In which acclaimed author Frances Hardinge and her editor Michael Stearns (henceforth our heroes) undertake a breathless, breakneck tour across the continent and back—visiting seven cities, seventeen schools, eight libraries and bookstores, and one enormous (and rather interesting) gathering of national booksellers. A thrilling adventure filled with moments of high danger, humor, and courageous acts.

Saturday, May 20, 2006

Day Eleven (May 19)

New York, New York. Two classes of formidably smart students. The reader as outlaw. The revision-rich road to publication.


Before reading a selection at Dalton Middle School, Frances explains that in the world of her novel, she and everyone in the room would be engaged in criminal activity.

At both Dalton Middle School and the Little Red Schoolhouse, Frances began by pointing out that in our world, there is nothing strange about an author giving a talk to a group of readers about a book, nothing strange about that book not bearing a governmental seal of approval. But if this were the world of Fly by Night, "the lights would be off, I would have likely had to smuggle the book in under my coat, and your teachers would have to be on the lookout at the doors in case constables showed up with muskets. And if the police did appear, we would all have to make a run for it lest we be arrested and some of us hanged. Because in the world of Fly by Night, books are considered dangerous." She then launched into a description of Mosca Mye, the novel's heroine, who is hated and feared by people because—like the students at the schools—"she is able to read."

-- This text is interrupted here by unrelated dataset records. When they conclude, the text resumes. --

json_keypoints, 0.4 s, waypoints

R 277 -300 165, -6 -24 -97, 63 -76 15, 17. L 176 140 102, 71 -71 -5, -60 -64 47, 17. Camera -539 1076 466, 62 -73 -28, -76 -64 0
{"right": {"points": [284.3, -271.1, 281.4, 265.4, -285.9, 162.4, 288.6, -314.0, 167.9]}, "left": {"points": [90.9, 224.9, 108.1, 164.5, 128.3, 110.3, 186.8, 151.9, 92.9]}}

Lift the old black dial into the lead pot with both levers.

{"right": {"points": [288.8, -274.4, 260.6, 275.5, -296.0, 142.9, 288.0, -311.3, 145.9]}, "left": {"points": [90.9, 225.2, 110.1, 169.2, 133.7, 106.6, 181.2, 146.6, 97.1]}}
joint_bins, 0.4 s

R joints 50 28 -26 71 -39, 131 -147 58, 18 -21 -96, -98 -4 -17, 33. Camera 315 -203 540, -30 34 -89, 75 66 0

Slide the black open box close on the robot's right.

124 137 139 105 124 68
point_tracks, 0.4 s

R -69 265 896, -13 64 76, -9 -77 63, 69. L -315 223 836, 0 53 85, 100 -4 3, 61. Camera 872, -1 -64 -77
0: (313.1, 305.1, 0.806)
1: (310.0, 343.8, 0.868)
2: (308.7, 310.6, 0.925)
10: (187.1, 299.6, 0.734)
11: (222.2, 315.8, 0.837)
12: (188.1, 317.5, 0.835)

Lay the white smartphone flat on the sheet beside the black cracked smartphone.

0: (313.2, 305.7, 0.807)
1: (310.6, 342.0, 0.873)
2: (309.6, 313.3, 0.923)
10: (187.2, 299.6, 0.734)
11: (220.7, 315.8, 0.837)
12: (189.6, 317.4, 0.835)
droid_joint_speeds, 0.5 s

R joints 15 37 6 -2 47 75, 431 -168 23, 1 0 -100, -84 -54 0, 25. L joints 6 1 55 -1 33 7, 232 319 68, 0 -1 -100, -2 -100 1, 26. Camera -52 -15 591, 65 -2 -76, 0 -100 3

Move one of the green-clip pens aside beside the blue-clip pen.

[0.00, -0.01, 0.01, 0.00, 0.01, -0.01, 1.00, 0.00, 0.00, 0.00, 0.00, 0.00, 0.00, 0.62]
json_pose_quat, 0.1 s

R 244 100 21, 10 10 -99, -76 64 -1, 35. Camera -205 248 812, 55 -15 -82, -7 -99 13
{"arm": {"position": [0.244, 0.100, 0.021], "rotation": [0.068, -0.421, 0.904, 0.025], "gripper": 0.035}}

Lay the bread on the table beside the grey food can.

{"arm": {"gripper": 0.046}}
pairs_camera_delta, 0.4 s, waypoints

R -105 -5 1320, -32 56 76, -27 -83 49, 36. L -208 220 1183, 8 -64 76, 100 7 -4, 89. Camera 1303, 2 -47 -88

Not only were members of the audience readers, but many were writers also, and they peppered Frances with well-considered questions about how she came to write and publish the book. And then our heroes were off for a bit of rest before the next day's signing and trip to Washington, D.C.

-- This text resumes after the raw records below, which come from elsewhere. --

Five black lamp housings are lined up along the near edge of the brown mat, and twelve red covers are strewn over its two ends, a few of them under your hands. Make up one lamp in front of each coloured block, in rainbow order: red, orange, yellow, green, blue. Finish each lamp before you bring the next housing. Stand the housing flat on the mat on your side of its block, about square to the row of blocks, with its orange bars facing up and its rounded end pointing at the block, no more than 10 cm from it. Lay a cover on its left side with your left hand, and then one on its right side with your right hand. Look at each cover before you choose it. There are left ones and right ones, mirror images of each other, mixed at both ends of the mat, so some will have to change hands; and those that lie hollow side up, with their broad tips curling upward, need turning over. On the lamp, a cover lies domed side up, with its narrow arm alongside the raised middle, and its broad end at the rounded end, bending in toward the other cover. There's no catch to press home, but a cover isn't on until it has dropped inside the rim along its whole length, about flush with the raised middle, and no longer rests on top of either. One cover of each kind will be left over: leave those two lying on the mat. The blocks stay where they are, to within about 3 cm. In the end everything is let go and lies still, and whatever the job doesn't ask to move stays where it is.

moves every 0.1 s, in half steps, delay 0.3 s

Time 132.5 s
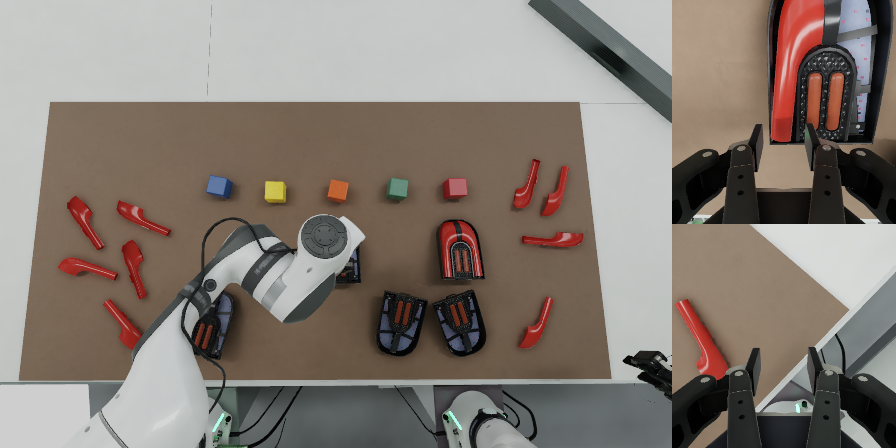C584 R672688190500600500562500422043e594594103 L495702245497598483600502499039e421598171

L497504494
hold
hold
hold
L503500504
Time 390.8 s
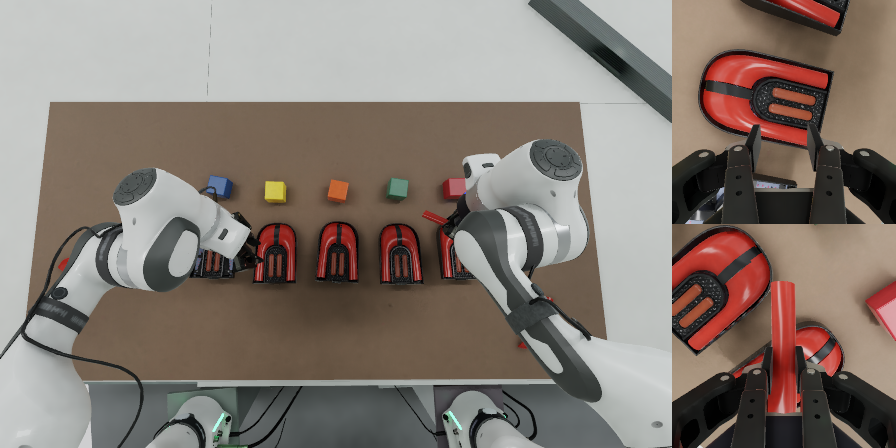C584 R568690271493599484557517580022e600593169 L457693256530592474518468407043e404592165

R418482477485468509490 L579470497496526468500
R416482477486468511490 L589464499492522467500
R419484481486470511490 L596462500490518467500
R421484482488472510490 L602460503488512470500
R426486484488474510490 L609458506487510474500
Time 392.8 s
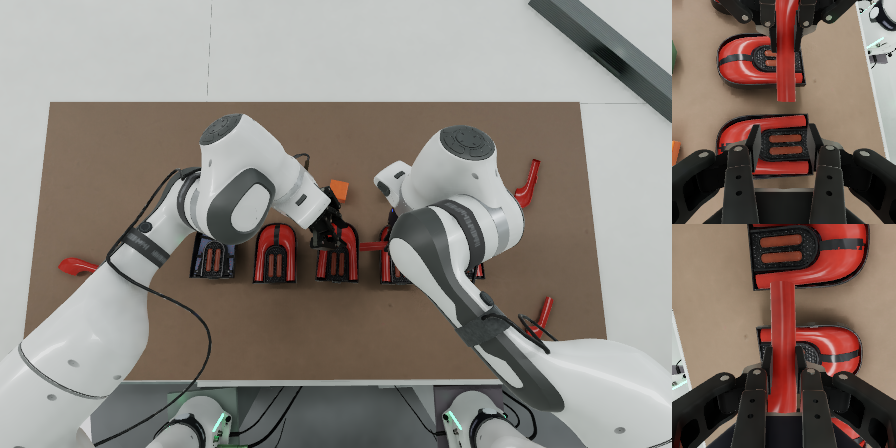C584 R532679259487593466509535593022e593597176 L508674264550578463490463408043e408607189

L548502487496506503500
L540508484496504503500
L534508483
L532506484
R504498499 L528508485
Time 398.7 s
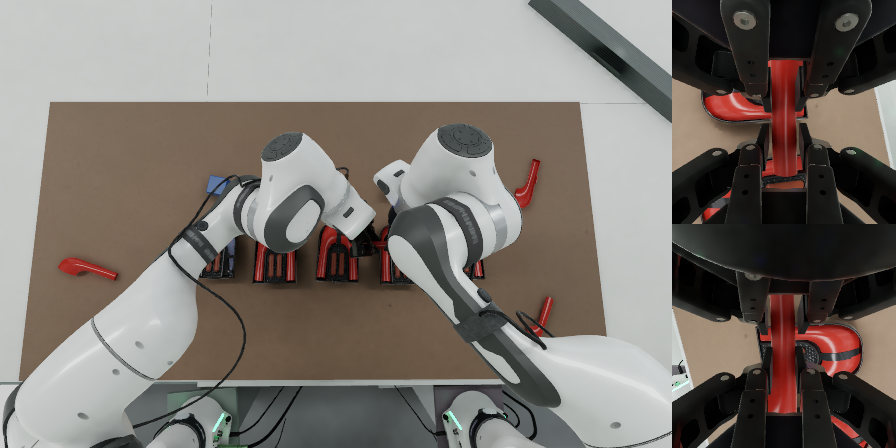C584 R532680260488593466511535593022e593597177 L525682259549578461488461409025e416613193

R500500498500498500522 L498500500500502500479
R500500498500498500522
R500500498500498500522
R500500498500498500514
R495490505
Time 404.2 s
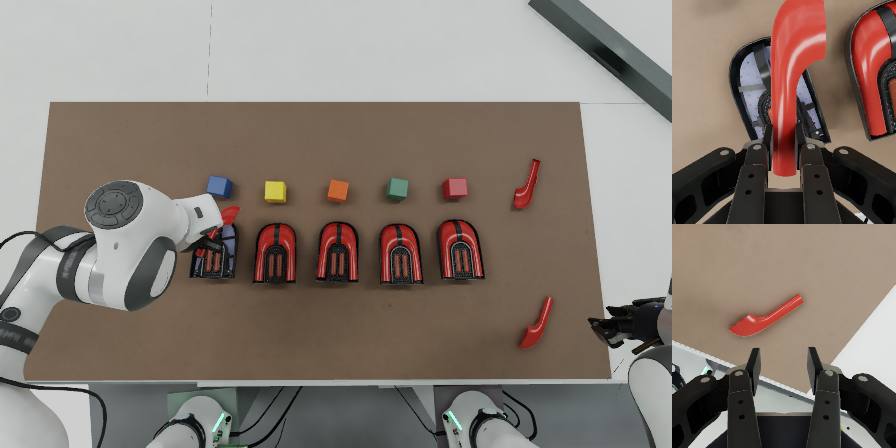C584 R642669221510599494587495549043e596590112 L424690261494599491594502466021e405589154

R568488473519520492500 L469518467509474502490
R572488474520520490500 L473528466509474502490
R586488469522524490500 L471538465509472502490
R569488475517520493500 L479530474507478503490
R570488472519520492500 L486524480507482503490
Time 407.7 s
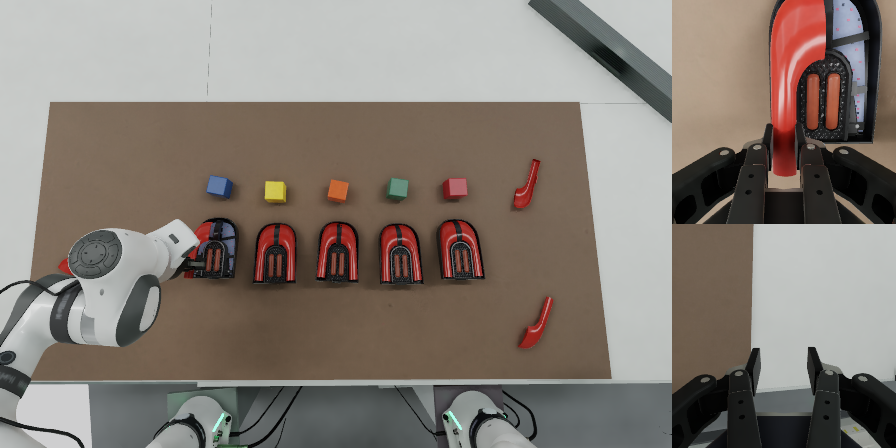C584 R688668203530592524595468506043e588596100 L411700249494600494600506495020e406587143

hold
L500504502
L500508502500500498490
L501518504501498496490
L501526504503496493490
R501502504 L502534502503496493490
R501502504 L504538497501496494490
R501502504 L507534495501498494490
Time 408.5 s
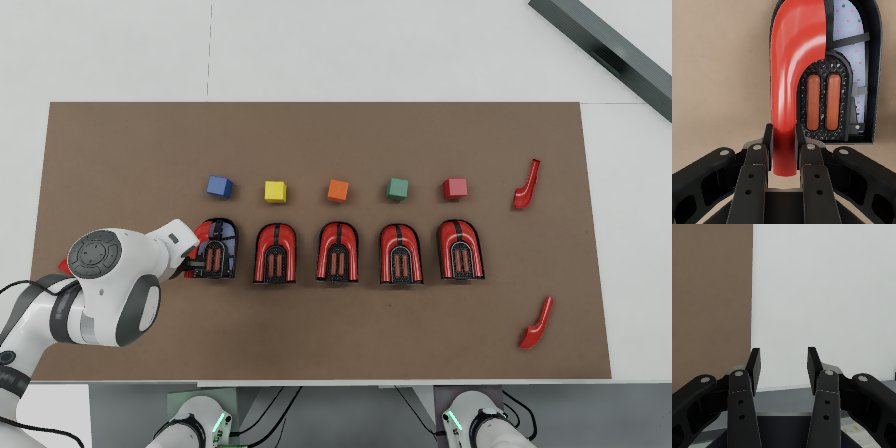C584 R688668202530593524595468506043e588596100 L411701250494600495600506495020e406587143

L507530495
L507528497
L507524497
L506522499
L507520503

In a room at the Little Red Schoolhouse full of talented writers (their takes on Beowulf from Grendel's point-of-view were pinned to the right-hand wall), Frances tells the thrilling story of how her first novel came to be published.

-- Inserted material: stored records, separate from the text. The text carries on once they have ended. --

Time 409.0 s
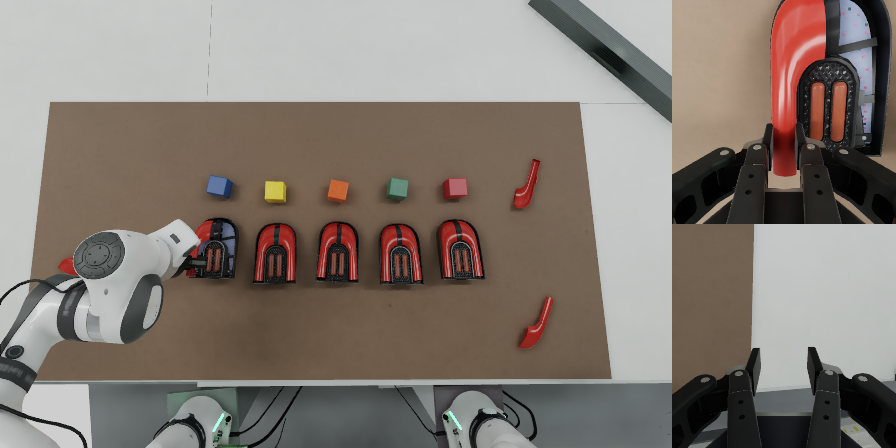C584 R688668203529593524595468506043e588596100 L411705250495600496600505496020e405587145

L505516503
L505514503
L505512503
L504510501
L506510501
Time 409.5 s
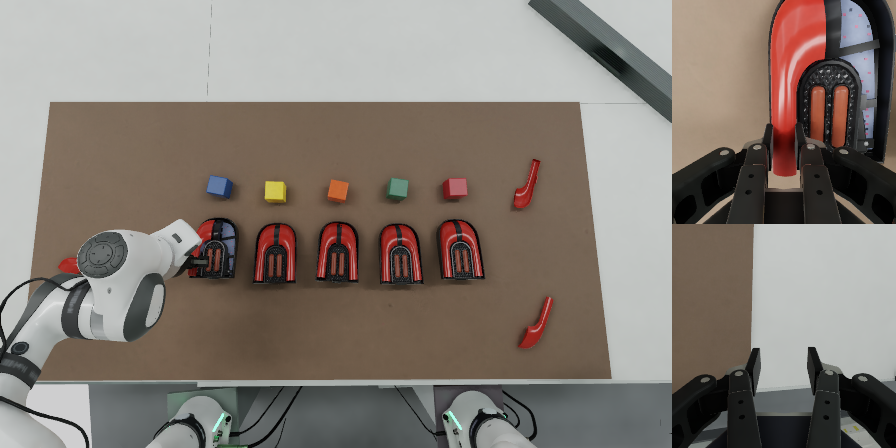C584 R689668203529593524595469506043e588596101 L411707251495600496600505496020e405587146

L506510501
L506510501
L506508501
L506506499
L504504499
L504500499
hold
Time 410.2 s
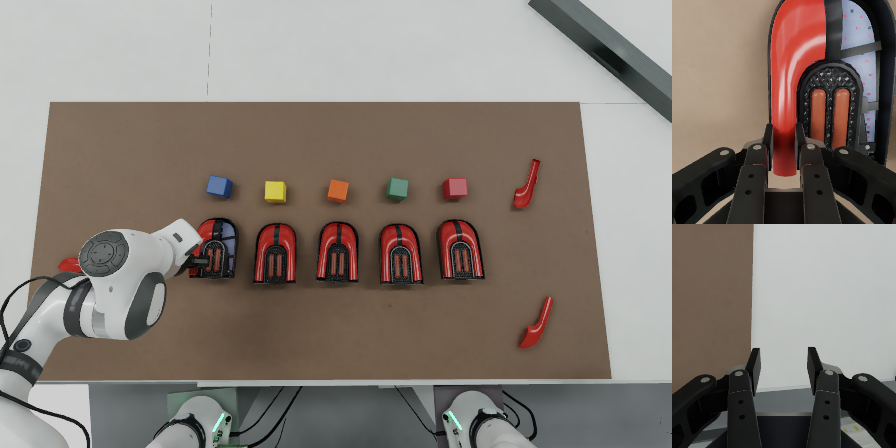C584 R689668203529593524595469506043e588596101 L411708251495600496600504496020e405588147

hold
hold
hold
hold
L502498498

Day’s Most Highbrow Questions:
“How many changes (edits) were there per page?”
(Answer: “It varied a great deal. Some chapters such as ‘J is for Judgment’ were rewritten completely and unrecognizably. On average, there were probably two or three per page.”)
“Will Fly by Night be translated?”
(Answer: Yes, into many languages, among them French, Greek, Portuguese, Finnish, Danish, Swedish, and Chinese.)
“If the novel is based on the eighteenth century, are parts of the story based on specific events and people?”
(Answer: Yes—much of it is based upon real historical figures and events, but with lots of big differences. But you don’t need to know a lot about English history to understand what is going on.)